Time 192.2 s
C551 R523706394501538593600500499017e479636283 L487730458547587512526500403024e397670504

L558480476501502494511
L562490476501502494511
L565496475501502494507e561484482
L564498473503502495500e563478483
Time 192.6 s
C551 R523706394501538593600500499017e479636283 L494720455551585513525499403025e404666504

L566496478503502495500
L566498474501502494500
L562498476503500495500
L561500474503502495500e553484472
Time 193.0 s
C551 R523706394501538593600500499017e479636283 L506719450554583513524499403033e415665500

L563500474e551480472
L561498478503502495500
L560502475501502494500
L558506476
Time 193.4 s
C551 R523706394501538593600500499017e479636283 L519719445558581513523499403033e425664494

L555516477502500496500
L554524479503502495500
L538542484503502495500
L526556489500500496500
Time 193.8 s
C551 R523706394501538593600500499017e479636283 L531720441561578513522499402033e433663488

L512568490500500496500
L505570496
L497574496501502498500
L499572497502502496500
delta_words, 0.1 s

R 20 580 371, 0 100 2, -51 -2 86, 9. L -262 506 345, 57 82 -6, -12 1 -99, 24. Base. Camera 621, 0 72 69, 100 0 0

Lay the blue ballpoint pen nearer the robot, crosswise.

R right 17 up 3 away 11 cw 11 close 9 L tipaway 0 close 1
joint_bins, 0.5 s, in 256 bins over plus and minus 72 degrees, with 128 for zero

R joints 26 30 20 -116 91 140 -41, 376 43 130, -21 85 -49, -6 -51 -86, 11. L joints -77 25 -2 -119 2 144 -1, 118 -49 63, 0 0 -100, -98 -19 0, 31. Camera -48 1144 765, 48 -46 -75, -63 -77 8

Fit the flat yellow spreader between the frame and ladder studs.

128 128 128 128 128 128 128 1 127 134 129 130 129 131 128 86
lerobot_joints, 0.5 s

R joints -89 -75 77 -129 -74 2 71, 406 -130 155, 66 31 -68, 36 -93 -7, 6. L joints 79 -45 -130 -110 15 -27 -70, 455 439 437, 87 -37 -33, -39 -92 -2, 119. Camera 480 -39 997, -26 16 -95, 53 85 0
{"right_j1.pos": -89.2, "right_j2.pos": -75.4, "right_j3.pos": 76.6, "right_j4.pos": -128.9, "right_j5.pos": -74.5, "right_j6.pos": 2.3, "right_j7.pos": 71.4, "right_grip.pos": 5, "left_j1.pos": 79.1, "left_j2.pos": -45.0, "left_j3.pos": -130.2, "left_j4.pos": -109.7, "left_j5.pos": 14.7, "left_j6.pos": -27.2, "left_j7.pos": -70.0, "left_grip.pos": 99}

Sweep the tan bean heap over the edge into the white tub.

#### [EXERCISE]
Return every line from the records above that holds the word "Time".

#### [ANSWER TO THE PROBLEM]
Time 192.2 s
Time 192.6 s
Time 193.0 s
Time 193.4 s
Time 193.8 s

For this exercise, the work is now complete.